Quote From: jules1965One thing I NEVER did was bad-mouth their father to them, near them or even at all! It serves NO PURPOSE except to harm your own credibility!
I always figured it this way. I laid down and made these children and obvious I didn't do that alone.
So there was some 'attraction' or something for that to happen.
Why would I EVER let what might be my own personal opinion, harm the relationship between my daughters and their father.
I raised my daughters to be SMART and to make their own decisions and have their own opinions.
I figured that sooner or later they would draw their OWN conclusions without ANY input from me.
When my ex was over 7K in child support arrears and wanted to visit.......he visited regardless of my bank account.
I took care of my children very well WITHOUT that money and those girls saw me work 3 jobs for many years to take care of them.
I wasn't going to let a few dollars stand between my daughters relationship with their father!!
Fast forward, I have 2 mid-twenty year old daughters who have formed their OWN OPINION about their father.

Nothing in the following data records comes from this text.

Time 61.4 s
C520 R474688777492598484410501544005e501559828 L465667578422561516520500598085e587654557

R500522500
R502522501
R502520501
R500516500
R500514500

It isn't positive but HE did that on his OWN and I did NOT have to get involved!
Thankfully me and the ex were FRIENDS first and friends third. We've always been able to talk to each other rationally.
I always thought that the MORE PEOPLE that LOVED a child the better off that child would be. Their relationship can be (and should be) a separate entity.

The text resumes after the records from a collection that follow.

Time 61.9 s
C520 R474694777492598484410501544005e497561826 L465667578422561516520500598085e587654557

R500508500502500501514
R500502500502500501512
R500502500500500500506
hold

Thankfully I was able to do that for my daughters! They do appreciate the way they were raised as they have thanked me many times.
BTW, my ex hung himself with his behavior and now he has no contact with the kids. SAD FOR HIM!!

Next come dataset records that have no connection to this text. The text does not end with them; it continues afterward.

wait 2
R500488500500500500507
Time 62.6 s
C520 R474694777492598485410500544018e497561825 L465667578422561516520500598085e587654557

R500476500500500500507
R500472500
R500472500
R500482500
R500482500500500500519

I try really hard to not bad mouth my son's dad. Sometimes it does slip out. However, my son is growing up and is realizing his dad's problems on his own. He knows his dad has anger problems and is a recovering drug addict. After all, he goes to the Kid allowed NA meetings. I have mixed feelings on that one. Maybe my son will learn from everyone elses's screwed up life to stay far away from drugs. He knows his dad only owns to his name...two messed up cars and nothing else. Here however, we have cars, own our home, he gets well feed daily. He doesnt alway know if he'll eat at his dad's so I always ask before I take him over if he has power and food. Sad isn't it.
But my son sees it for himself and I (unless I just simply lose it w/a panic attack) do not bad mouth his dad, because he is his dad and loves him anyway.